Low-level laser therapy is a justified treatment method that promotes lung tissue regeneration and mitigates the consequences of the disease. The obtained results confirm that LLLT can be used for the effective prevention and treatment of COVID-19 patients.

1. Introduction

The coronavirus disease 2019 (COVID-19), a global pandemic caused by SARS-CoV-2, has become a challenge for all mankind, primarily for scholars and doctors, who are tasked with finding possible ways for disease control, effective treatment of patients with minimization of mortality and development of complications, and the rehabilitation of patients. In humans, this viral infection can cause a number of diseases, including severe acute respiratory syndrome [1].

The apparent nonspecificity of the observed lesions in various organs and systems of physiological regulation is one of the numerous features of COVID-19. Simultaneously, the development of endothelial dysfunction (EnD) can be distinguished as a factor that is largely associated with various disorders. Many experts are convinced that the vascular endothelium is the cornerstone of organ dysfunction in severe SARS-CoV-2 infection [2].

In patients who died from COVID-19-associated respiratory failure, diffuse alveolar injury with perivascular T-cell infiltration was the histological pattern in the peripheral lung. The lungs of these patients showed distinctive vascular peculiarities, including severe endothelial injury associated with the presence of intracellular virus and destroyed cell membranes. Histological analysis of pulmonary vessels in patients with COVID-19 showed widespread thrombosis with microangiopathy. Alveolar capillary microthrombi were nine times more common in patients with COVID-19 than in those with influenza (p < 0.001). All these factors indicated the development of severe EnD [3].

The endothelial dysfunction (EnD) is a complex multifaceted process and a rather serious problem in modern clinical practice, even if not considered in the context of COVID-19 [4]. However, in case of a viral infection, studying the possibility of preventing the development of this pathology is of particular paramount importance. The endothelium performs multiple functions such as regulation of transporting many biologically active substances; barrier; participation in phagocytosis; secretory function; and control of fluid diffusion, electrolytes, metabolic products, platelet adhesion, and aggregation. Therefore, the EnD can be catastrophic, becoming the primary cause of high mortality and the development of serious complications that disrupt a full-fledged human life.

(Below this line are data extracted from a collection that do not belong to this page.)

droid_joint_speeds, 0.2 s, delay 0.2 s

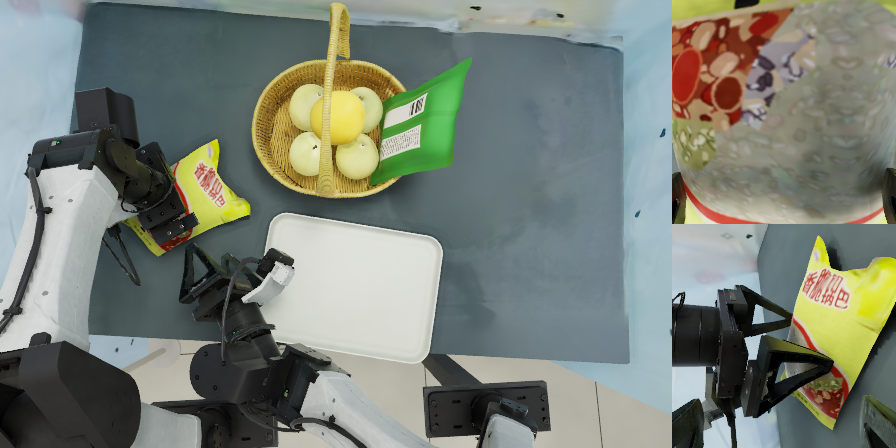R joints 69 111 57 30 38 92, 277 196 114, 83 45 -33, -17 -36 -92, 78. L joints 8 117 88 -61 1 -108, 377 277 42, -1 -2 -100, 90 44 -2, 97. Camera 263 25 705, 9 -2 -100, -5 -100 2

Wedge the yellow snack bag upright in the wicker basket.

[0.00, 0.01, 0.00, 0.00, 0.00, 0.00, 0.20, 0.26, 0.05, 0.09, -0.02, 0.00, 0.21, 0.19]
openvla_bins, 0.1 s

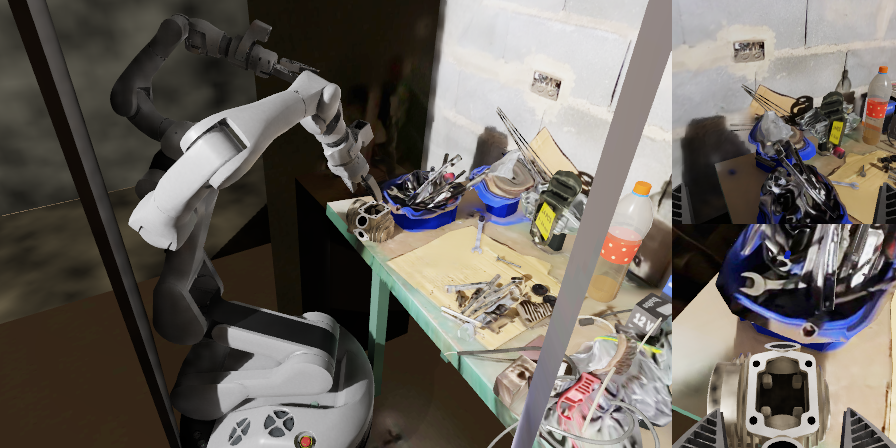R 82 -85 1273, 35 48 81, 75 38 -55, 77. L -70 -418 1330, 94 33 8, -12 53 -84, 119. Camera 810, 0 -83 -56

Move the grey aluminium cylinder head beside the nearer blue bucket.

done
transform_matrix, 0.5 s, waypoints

Concomitant diseases can divide and synergistically activate pathophysiological pathways. Thus, inflammation activates cerebrovascular pathology through proinflammatory cytokines, endothelin-I, and nitric oxide (NO), which contributes to a long-term change in the structure of fatty acids, proteins, DNA, and mitochondria. Occurring dysfunctional energy metabolism (impaired production of mitochondrial ATP), formation of amyloid-β, development of the EnD, and impaired permeability of the blood-brain barrier result in decreased cerebral blood flow and chronic cerebral hypoperfusion, which modulates metabolic dysfunction and neurodegeneration. In fact, the brain is deprived of oxygen and nutrients and suffers from synaptic dysfunction and degeneration/loss of neurons, leading to gray and white matter atrophy, cognitive dysfunction, and the development of Alzheimer's disease. Consequently, eliminating inflammation is the main goal of the therapeutic effect for the restoration of reduced cerebral blood flow and hypometabolism [5].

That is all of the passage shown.